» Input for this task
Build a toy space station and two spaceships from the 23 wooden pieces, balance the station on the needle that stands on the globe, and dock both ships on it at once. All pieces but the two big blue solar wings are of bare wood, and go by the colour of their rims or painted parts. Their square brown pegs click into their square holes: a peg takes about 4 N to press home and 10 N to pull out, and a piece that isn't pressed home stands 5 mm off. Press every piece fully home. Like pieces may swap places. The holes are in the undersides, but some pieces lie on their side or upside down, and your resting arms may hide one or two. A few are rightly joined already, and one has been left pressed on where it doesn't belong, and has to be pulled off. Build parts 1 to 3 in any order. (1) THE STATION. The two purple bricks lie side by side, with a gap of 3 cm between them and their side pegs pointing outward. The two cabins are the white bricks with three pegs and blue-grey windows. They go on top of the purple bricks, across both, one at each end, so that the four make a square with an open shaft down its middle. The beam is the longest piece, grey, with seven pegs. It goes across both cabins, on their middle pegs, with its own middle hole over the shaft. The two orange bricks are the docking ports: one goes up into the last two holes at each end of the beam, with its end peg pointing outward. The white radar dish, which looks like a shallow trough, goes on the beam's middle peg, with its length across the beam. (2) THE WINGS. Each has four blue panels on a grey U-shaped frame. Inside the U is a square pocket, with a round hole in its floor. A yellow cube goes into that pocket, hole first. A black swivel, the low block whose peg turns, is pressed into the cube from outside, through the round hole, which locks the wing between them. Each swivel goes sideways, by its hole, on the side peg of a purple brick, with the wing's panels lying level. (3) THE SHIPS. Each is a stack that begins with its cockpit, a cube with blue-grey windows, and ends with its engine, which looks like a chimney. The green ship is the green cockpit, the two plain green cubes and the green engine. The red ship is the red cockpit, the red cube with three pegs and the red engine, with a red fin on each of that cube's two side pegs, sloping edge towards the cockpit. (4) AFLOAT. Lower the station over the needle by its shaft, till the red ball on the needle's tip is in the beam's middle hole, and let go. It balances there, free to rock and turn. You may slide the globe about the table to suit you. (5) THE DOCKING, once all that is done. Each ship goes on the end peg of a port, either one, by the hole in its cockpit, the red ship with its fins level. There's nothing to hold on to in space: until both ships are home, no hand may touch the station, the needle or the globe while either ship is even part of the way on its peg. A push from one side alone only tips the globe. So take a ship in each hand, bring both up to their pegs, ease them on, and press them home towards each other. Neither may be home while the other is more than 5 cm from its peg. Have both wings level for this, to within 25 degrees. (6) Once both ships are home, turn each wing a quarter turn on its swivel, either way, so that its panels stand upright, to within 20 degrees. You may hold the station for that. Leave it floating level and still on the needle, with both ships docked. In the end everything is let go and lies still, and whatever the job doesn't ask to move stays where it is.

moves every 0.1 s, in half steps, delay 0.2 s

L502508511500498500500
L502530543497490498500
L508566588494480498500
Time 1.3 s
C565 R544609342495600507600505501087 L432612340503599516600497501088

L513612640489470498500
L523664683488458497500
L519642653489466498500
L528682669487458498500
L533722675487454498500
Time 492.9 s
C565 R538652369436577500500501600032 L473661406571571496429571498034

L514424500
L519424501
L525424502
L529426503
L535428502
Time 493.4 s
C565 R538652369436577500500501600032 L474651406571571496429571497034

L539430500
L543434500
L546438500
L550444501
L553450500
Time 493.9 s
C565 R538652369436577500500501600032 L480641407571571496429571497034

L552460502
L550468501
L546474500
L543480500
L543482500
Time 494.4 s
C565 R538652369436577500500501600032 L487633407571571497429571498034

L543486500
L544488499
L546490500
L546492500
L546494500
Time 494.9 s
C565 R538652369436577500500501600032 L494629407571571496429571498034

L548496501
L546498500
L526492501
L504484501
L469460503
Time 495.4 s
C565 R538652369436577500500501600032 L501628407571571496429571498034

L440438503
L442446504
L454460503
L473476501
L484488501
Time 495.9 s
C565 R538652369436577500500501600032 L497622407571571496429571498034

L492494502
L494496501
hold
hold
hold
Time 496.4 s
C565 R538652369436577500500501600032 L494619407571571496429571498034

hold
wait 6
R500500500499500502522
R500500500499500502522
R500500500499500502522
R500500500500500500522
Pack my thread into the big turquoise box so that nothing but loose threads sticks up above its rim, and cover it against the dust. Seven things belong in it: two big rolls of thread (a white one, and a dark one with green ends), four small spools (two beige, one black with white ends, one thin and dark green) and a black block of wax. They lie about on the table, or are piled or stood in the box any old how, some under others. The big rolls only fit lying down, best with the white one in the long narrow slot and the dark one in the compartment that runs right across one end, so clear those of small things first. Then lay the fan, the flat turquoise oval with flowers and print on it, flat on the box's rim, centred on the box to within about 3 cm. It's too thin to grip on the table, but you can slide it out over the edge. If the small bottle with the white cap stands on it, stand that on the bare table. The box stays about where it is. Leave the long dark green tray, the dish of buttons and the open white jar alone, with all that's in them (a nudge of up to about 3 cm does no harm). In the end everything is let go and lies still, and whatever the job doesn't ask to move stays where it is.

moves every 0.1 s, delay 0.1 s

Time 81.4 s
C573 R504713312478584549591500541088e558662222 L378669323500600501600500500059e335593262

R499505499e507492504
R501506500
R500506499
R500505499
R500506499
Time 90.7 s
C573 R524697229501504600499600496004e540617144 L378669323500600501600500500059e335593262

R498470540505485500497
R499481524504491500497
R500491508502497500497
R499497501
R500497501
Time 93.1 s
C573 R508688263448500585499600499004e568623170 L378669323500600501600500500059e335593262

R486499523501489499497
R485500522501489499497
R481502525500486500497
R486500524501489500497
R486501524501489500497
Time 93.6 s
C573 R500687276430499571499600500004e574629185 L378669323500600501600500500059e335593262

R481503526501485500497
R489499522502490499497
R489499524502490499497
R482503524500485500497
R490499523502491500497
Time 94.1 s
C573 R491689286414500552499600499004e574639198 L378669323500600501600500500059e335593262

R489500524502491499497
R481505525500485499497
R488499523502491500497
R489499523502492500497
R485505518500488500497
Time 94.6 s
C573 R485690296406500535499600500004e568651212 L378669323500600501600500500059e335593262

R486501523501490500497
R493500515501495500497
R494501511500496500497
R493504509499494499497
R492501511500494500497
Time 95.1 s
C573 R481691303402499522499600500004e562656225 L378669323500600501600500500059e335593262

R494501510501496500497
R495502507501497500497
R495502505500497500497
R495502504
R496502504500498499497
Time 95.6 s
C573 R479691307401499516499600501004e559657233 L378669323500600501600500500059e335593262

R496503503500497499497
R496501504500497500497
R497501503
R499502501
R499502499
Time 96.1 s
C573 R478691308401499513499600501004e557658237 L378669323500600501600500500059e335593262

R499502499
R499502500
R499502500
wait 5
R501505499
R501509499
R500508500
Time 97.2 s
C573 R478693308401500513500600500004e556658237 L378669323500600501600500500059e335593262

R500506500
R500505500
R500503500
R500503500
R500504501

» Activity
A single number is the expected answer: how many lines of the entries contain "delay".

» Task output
2